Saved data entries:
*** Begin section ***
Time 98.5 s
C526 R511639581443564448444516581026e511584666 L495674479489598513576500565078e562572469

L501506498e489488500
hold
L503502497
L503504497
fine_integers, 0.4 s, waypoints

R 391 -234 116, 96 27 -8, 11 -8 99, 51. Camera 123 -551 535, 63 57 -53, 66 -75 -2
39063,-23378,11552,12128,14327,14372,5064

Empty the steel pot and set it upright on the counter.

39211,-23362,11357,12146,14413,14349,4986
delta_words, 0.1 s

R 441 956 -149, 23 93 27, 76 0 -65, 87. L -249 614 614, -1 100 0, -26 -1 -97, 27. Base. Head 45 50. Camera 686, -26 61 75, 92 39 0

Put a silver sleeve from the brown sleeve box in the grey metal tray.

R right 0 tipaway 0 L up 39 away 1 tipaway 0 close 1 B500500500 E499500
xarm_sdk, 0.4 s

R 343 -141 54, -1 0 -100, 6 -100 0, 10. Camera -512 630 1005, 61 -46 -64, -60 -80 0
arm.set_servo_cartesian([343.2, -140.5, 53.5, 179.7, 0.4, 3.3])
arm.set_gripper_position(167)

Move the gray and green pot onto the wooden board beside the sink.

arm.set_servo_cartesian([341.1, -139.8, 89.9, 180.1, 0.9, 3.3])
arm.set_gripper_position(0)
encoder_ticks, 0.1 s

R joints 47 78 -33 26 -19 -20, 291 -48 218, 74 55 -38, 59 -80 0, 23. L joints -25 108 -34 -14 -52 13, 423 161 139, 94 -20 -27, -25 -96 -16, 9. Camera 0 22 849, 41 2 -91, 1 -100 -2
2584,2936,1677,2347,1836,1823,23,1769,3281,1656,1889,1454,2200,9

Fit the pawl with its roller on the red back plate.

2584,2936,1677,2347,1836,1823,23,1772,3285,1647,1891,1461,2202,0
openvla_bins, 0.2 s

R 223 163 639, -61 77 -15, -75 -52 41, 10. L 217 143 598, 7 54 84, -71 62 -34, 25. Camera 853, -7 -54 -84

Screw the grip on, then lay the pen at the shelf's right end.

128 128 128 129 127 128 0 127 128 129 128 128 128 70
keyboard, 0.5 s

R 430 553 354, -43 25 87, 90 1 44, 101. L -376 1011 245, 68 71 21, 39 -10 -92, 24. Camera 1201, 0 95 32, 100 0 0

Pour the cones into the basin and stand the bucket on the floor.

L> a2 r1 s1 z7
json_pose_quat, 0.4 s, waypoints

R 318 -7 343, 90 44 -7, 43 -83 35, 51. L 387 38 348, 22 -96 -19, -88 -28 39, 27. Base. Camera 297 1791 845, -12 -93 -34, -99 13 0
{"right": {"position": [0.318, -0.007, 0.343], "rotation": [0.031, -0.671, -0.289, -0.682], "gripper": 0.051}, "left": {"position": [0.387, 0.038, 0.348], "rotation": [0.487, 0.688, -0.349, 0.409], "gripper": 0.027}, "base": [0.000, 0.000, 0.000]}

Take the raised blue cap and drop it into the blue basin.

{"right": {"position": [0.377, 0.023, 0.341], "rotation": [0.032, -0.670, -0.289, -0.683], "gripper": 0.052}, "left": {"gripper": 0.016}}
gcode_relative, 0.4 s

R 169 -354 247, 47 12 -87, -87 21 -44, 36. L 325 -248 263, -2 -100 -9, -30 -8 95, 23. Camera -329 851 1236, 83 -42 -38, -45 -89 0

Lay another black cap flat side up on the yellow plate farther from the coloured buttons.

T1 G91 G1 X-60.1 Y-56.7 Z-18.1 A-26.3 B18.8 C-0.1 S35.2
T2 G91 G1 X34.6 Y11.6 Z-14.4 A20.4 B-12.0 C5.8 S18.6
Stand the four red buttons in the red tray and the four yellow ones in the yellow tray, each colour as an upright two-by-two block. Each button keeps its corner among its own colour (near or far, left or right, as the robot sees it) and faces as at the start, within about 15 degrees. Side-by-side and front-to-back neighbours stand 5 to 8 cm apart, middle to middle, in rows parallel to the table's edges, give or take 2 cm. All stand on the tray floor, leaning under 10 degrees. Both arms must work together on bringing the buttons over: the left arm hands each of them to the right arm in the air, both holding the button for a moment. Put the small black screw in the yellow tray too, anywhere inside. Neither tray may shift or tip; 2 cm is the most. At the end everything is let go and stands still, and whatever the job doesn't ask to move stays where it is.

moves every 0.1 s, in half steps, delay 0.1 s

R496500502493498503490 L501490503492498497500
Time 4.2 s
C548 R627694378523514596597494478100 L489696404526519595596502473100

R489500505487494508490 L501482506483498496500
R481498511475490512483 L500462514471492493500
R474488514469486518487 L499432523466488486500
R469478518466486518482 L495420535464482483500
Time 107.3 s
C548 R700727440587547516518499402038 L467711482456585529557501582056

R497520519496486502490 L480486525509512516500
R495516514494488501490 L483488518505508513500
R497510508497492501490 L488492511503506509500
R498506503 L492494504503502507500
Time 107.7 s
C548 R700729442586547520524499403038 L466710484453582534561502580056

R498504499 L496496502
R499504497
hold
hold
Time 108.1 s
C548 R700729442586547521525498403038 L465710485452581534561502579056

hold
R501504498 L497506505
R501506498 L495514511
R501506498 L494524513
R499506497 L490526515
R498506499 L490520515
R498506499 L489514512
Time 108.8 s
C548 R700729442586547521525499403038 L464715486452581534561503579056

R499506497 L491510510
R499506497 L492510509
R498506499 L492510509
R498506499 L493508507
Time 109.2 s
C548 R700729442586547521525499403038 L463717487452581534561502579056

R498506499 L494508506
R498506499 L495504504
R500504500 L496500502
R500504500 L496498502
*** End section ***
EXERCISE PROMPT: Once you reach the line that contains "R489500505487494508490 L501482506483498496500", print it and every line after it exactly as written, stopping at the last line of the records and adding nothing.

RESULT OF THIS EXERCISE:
R489500505487494508490 L501482506483498496500
R481498511475490512483 L500462514471492493500
R474488514469486518487 L499432523466488486500
R469478518466486518482 L495420535464482483500
Time 107.3 s
C548 R700727440587547516518499402038 L467711482456585529557501582056

R497520519496486502490 L480486525509512516500
R495516514494488501490 L483488518505508513500
R497510508497492501490 L488492511503506509500
R498506503 L492494504503502507500
Time 107.7 s
C548 R700729442586547520524499403038 L466710484453582534561502580056

R498504499 L496496502
R499504497
hold
hold
Time 108.1 s
C548 R700729442586547521525498403038 L465710485452581534561502579056

hold
R501504498 L497506505
R501506498 L495514511
R501506498 L494524513
R499506497 L490526515
R498506499 L490520515
R498506499 L489514512
Time 108.8 s
C548 R700729442586547521525499403038 L464715486452581534561503579056

R499506497 L491510510
R499506497 L492510509
R498506499 L492510509
R498506499 L493508507
Time 109.2 s
C548 R700729442586547521525499403038 L463717487452581534561502579056

R498506499 L494508506
R498506499 L495504504
R500504500 L496500502
R500504500 L496498502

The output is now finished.